Since the employee is stressed and distracted, the partner is likely to pick up more of the family responsibilities, and those demands may interfere with the partner’s work life. The study also found that such stress also significantly affected the worker’s and the partner’s marital satisfaction.

“This research underlines the importance of stopping incivility before it starts so that the ripple effect of incivility does not impact the employee’s family and potentially inflict further damage beyond the workplace where the incivility took place and cross over into the workplace of the partner,” said Ferguson.

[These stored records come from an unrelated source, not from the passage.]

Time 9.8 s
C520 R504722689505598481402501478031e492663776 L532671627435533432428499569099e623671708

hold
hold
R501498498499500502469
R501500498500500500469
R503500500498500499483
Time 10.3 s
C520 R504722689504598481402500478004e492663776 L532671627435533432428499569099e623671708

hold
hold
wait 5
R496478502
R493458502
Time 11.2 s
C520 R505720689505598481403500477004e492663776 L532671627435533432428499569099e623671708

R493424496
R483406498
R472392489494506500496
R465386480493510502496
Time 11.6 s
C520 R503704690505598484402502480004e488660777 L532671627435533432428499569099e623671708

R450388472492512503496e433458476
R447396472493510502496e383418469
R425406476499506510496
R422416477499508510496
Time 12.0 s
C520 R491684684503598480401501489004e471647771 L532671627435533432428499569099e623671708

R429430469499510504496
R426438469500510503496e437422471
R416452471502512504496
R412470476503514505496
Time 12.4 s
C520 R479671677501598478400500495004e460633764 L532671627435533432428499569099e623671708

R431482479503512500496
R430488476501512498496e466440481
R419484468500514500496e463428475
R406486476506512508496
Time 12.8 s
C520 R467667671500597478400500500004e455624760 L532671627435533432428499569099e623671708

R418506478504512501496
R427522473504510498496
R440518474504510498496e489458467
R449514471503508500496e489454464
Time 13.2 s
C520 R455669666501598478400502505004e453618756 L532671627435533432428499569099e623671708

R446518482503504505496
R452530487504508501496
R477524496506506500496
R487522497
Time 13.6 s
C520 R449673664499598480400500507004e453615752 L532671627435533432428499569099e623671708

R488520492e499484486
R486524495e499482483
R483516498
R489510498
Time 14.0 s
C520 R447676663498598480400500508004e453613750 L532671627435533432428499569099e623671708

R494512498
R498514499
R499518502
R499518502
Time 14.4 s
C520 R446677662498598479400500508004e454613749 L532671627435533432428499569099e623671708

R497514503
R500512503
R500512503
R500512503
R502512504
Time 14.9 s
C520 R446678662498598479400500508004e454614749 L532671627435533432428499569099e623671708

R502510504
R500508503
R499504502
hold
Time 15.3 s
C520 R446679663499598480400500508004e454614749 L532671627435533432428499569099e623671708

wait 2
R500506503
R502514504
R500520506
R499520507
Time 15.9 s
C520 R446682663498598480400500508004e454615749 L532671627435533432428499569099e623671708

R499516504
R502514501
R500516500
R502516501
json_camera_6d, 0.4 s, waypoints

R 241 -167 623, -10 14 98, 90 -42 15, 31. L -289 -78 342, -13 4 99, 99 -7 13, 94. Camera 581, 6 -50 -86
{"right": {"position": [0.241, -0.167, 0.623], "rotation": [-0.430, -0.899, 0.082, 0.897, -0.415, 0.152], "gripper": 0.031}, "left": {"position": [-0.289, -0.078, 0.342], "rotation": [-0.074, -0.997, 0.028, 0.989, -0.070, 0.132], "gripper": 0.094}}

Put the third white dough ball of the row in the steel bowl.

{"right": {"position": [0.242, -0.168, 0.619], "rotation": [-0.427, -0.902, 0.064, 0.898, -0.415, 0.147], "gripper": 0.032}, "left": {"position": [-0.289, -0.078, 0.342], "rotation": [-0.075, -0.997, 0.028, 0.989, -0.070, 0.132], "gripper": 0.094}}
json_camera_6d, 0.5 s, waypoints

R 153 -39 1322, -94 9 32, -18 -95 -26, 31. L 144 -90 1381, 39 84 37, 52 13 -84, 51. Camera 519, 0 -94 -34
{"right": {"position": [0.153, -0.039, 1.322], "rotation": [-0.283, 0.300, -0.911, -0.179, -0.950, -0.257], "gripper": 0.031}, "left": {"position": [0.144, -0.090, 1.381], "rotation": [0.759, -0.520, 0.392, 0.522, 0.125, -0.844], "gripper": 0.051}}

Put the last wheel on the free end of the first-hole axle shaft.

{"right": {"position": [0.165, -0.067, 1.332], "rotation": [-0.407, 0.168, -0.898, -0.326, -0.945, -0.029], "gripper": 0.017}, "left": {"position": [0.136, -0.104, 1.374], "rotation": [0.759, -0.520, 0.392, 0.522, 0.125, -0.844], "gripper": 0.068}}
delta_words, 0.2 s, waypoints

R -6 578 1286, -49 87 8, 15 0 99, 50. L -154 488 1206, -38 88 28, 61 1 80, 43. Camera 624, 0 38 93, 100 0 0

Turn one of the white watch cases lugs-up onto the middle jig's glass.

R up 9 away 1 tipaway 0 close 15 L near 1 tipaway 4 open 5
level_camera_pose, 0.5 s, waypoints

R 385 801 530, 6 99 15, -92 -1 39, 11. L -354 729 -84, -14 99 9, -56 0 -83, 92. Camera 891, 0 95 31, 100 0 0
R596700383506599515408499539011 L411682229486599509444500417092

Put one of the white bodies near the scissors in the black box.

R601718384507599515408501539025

The study included 190 full-time workers, who all had co-workers and had an employed partner, who agreed to complete an online survey.  After completing the survey, workers were asked to have their partners complete a separate survey.  Approximately 57 percent of the employee sample was male with an average age of 36, while 43 percent of the partner sample was male with an average age of 35. Of these couples, 75 percent had children living with them.

“Unlike the study of incivility’s effects at work, the study of its impact on the family is in its infancy. However, these findings emphasize the notion that organizations must realize the far-reaching effects of co-worker incivility and its impact on employees and their families,” Ferguson said.

“One approach to prevent this stress might be to encourage workers to seek support through their organization’s employee assistance program or other resources such as counseling or stress management so that tactics or mechanisms for buffering the effect of incivility’s stress on the family can be identified,” she said.

Ferguson advises workers who are experiencing “chronic rudeness” to get help with stress management techniques. “Rudeness and instability can result in things like anxiety and depression, so we suggest people get in touch with a counselor,” she said. “If it starts impacting their physical and mental health, they should seek a job elsewhere.”

The study results were announced in an August 16, 2011 press release by Baylor, which is based in Waco, TX.